Don’s suggestion supports the fact that dividend and capital budget should be paid from the current year’s net income. a instance that is untrue. This happens because the house is being limited by the hard currency they are keeping. The company’s balance in 2005 was $ 3. 235. 000 being the maximal sum that can be paid to the capital budget together with a dividend without holding to outsource for financess or sell its bing assets. Paying dividends from retained net incomes will coerce houses to sell their belongings since they are non difficult hard currency ( Baker & A ; Filbeck. 2012 ) .

Question four

  1. Don says the cost of the outside funding is more expensive than the cost of internal funding. due to the floatation costs charged by investing bankers. Given the information you have. what would you state is the firm’s cost of internal equity funding?

The cost of borrowing from outside beginnings will merely be higher because of costs incurred during floatation.

  1. Assume Montgomery can sell bonds priced to give 13 per centum. What is the firm’safter-tax cost of debt? ( The revenue enhancement rate is 25 per centum.

Chemical bonds yield=13 % . Therefore. after revenue enhancement cost = 13 % . multiply by ( 1-0. 25 ) = 9. 75 % .

  1. Given the cost of debt and the cost of internal equity funding. why doesn’t Montgomery merely borrow the entire sum needed to fund the capital budget and the dividend every bit good.

Borrowing money for capital budget and dividend will impact the debt-equity. doing it to be out of proportion as it will increase the cost of funding of debts every bit good as the costs of all other fiscal agencies ( Baker & A ; Filbeck. 2012 ) .

Question five

Make you travel along with Clarence Autry’s remark that it is what the shareholders want that counts. non their entire rate of return?
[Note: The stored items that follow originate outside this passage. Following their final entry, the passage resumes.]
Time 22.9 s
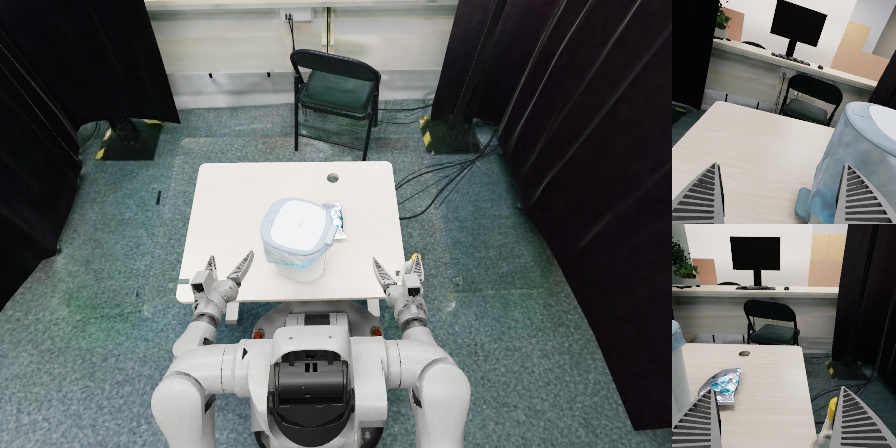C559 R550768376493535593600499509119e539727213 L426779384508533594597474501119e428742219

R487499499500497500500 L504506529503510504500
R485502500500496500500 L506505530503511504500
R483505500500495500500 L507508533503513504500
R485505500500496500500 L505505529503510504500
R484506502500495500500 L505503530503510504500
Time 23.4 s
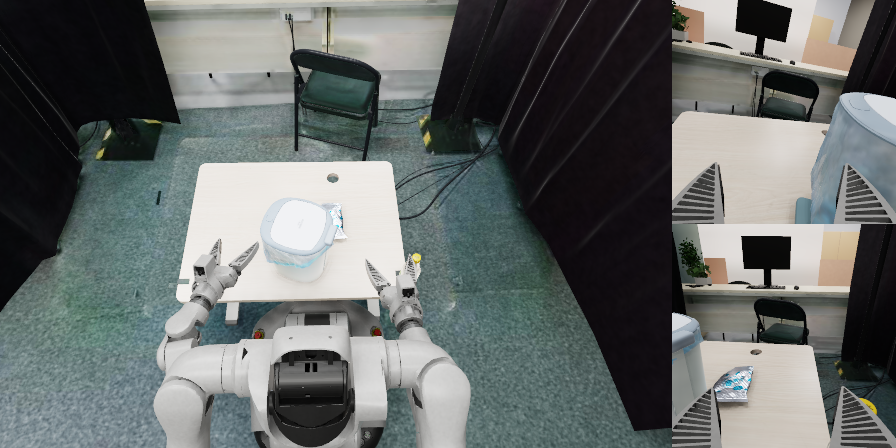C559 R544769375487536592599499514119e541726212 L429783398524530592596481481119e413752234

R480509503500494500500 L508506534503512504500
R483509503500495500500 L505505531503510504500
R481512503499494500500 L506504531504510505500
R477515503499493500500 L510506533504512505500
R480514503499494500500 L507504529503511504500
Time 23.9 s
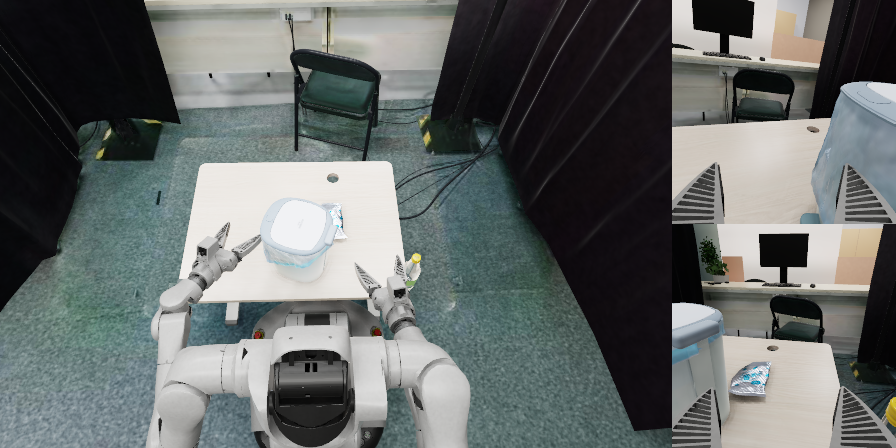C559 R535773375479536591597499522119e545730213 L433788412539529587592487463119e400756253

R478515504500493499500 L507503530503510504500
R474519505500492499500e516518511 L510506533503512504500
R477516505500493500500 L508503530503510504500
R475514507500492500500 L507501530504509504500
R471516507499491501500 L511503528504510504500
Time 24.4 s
Why or why non?

Mr. Autry is against the residuary dividend policy. This means that the stockholders will non hold a say or penchant on the type of refund they receive for puting in Montgomery every bit long as they earn the highest returns. If they are given the chance to take. they will non travel for that policy. There are no regulations for finding whether stockholders can hold a penchant or how much they will profit from it. therefore doing the issue really controversial. But the retailing industry as shown in the figures above for Wal-mart. J C Penney and dollar. they give stockholders a penchant which is taking the current dividend paid instead than puting the hard currency in more attractive investings ( Baker & A ; Filbeck. 2012 ) .

Question six

Barbara Reynolds suggests that. if hard currency is needed for the capital budget. a stock dividend could be substituted for a hard currency dividend. Make you hold? How do you believe the shareholders would respond? Regardless of their reaction. is the stock dividend an tantamount replacement for a hard currency dividend?
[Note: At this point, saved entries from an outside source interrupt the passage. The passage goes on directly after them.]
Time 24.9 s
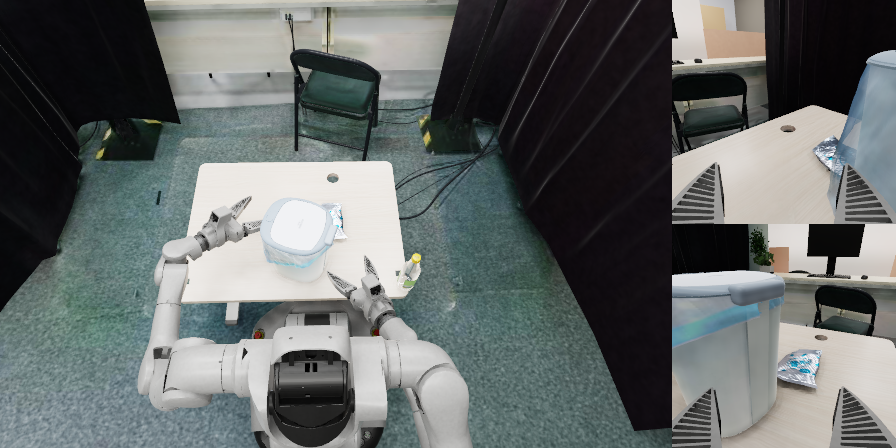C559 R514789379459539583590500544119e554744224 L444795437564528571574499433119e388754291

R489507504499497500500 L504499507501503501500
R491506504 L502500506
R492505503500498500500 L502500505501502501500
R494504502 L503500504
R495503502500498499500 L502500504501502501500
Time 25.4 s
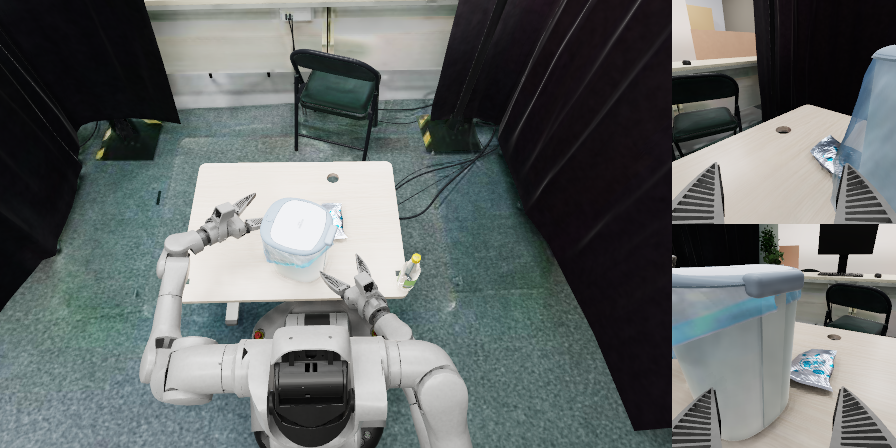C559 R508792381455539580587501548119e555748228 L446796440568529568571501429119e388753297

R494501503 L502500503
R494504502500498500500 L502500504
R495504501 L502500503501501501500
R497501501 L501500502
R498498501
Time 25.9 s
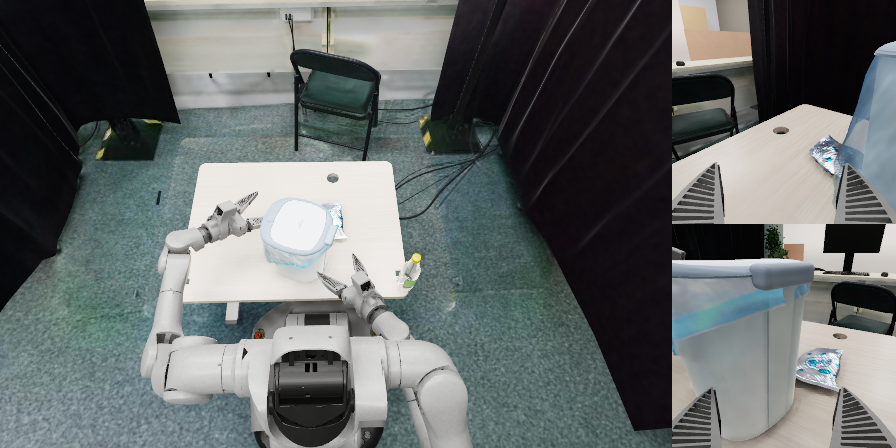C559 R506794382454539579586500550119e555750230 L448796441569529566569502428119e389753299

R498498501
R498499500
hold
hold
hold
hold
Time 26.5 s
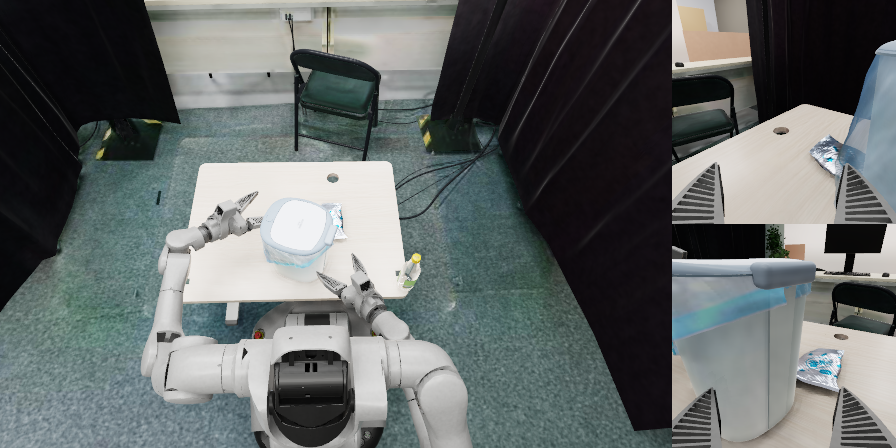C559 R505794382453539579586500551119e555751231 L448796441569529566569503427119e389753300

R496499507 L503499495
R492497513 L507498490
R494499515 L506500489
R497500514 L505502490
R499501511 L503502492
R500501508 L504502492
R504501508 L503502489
Equally much as the house is in a place to pay portion dividend and non hard currency dividend. non all shareholders will be comfy for some will experience that nil was really paid to them. This is so because the portion dividend is merely but a mere paper which the stockholders sign to make more portions. This could merely go good if it increased the stockholders entire hard currency dividend which will travel into the function of a stock dividend to conserve financess ( Baker. 2009 ) .

Question seven

After all is said and done. make you believe the firm’s dividend policy affairs? If so. what do you believe Montgomery’s policy should be.
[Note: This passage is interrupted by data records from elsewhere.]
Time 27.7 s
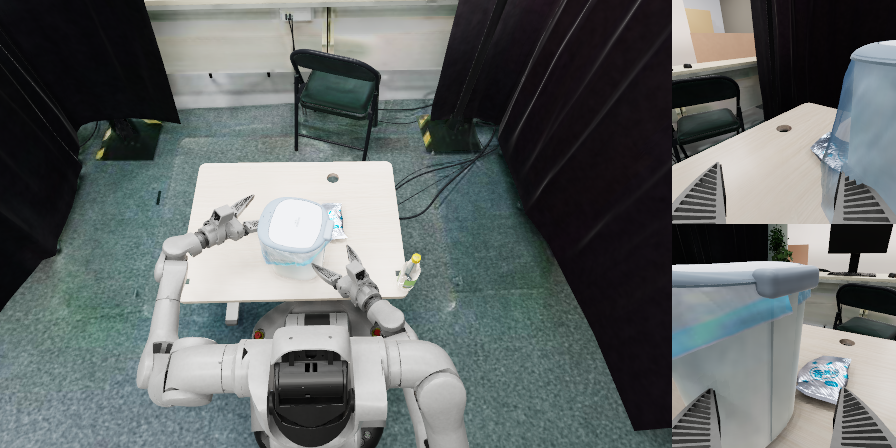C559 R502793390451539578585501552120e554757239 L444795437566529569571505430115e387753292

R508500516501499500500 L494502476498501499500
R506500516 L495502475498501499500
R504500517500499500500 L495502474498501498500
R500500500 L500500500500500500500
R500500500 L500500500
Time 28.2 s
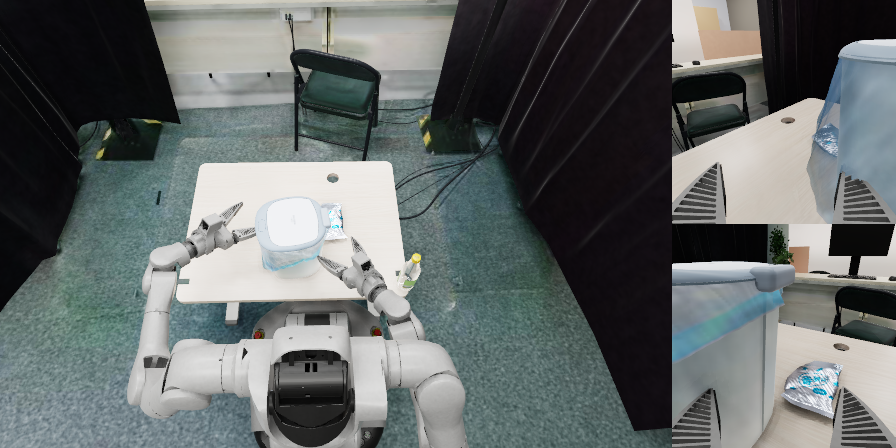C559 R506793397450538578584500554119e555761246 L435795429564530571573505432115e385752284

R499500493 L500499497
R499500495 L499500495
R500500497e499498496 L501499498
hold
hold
Whether traveling for residuary dividend policy or payment of a hard currency dividend. every fiscal analyst has his or her positions. Many would reason that borrowing to put instead than utilizing the available money would increase costs due to flotation that are associated with borrowing from outside beginnings therefore need to travel for a residuary dividend policy. On the other manus. Montgomery being an old house that is used to the current dividend policy will be better off lodging to it. Consequently. leave residuary dividend policy for new emerging retail companies ( Baker. 2009 ) .

Mentions

Baker. K. ( 2009 ) .‘Dividends and Dividend policy. ’eighthedition. Harvard Business School Press: New York.

Baker. K. & A ; Filbeck. G. ( 2012 ) .‘Alternative investings: Instruments. Performance. Benchmark and Strategies. ’2nd edition. Harvard Business School Press: New York.